The buffalo took them along one of the paths circling the rice paddies. By the time they reached their home, Ah Thloo’s body had learned to sway with the buffalo’s movements and she was balancing on her own. The dilemma of how to get off was solved when her sister dismounted first and caught Ah Thloo as she slid off. Although her thighs ached and her legs shook like jelly, she hobbled into the house to announce her triumphant first buffalo ride to her mother and grandmother.
Over the next few weeks, Ah Thloo learned to mount and dismount on her own. If her buttocks became numb while riding, she discovered she could move and shift her body without causing the animal to miss a stride. Her sister taught her the verbal commands and the non-verbal cues: a tug on the reins, a nudge of the thighs, or a flick of the bamboo switch. Ah Thloo learned that despite the buffalo’s size and imposing, sharp, curved horns, it was quite docile around people. Sometimes, her sister just held on to its tail and walked alongside; it knew the way home.
Although they were separated by six years, Ah Thloo and her sister were very similar. Unlike their tall mother and older siblings, both girls were compact. They did things slowly and methodically, speaking quietly, but with hidden strength. That was probably why the water buffalo adjusted so quickly to Ah Thloo. Not long afterwards, her sister told her, “Ah Thloo, you have learned your lessons we
ll. You will now take care of Ah Ngao. Mother needs me to work in the fields.”
Later that year, Ah Ngoke moved to the nui oak, girls’ house, a few lanes from their own home. Ah Thloo was torn between losing her sister’s companionship and looking forward to her new responsibility and its accompanying freedom.
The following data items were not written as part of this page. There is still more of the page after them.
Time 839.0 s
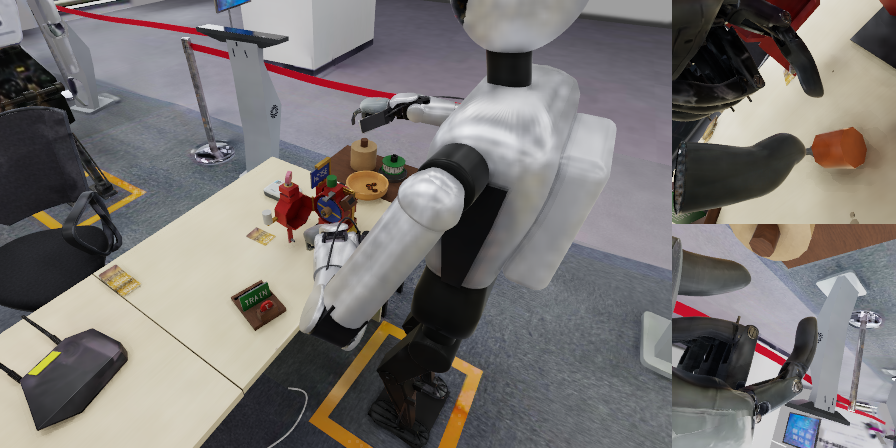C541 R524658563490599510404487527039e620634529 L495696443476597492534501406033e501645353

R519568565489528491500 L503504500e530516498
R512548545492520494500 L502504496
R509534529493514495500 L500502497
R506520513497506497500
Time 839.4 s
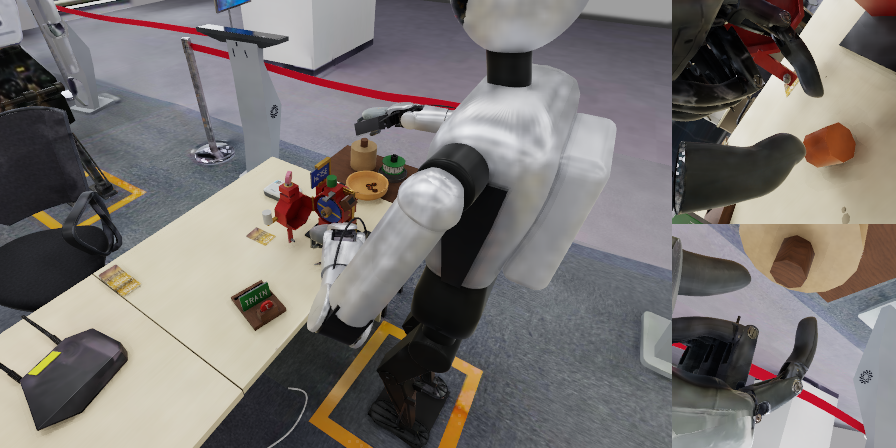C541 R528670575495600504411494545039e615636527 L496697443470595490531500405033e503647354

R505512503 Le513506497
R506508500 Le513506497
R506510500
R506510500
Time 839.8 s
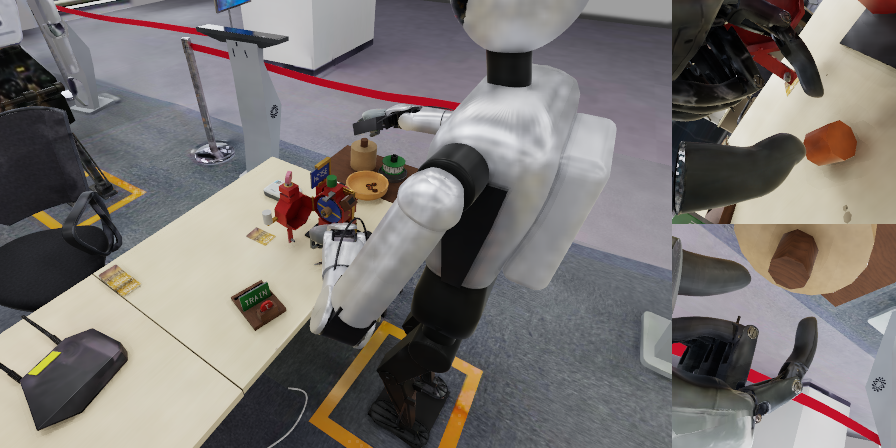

The paths of the two sisters naturally diverged, but the bonds they had shared while looking after Ah Ngao served to keep them close.
• • •
AH THLOO: CHINA, 1921
Four years after Ah Thloo’s meeting with Ah Ngao, Ah Ngoke had married and moved away, and her baby brother had been born. In addition to Ah Thloo’s main job as a cowherd, she was responsible for taking care of her brother in the evenings.
Recently, she had joined a small group of other cowherds, all children of landless peasants who were hired to watch their charges in exchange for an evening meal from the respective animals’ owners. Their brief company in the mornings, and occasionally at midday, relieved the monotony of her job. Ah Thloo’s own bull, while castrated, apparently retained some residual testosterone, and when another one came near, an inevitable show of domination occurred. With a member of the opposite sex, the mêlée that ensued could be worse. The animal had to be kept apart from the others; buffalo-minding was a lonely job.
Each morning, after completing her household chores, Ah Thloo ate a meagre meal—often just a cup of hot tea and a small bowl of jook, rice soup, flavoured with leftovers from the previous night’s supper. The children met when they fetched their animals from the communal byre. Unlike Ah Thloo, few of the other children had eaten anything, so they organized garden raids to feed themselves. Ah Thloo knew it was wrong to steal, but she participated to help her companions. Depending on what the children planned to take and whether it required cooking, they each took certain responsibilities on a rotating basis. These jobs included the scout, who suggested the targeted garden and a safe place to gather, the robbers, and the cook, who was also the lookout.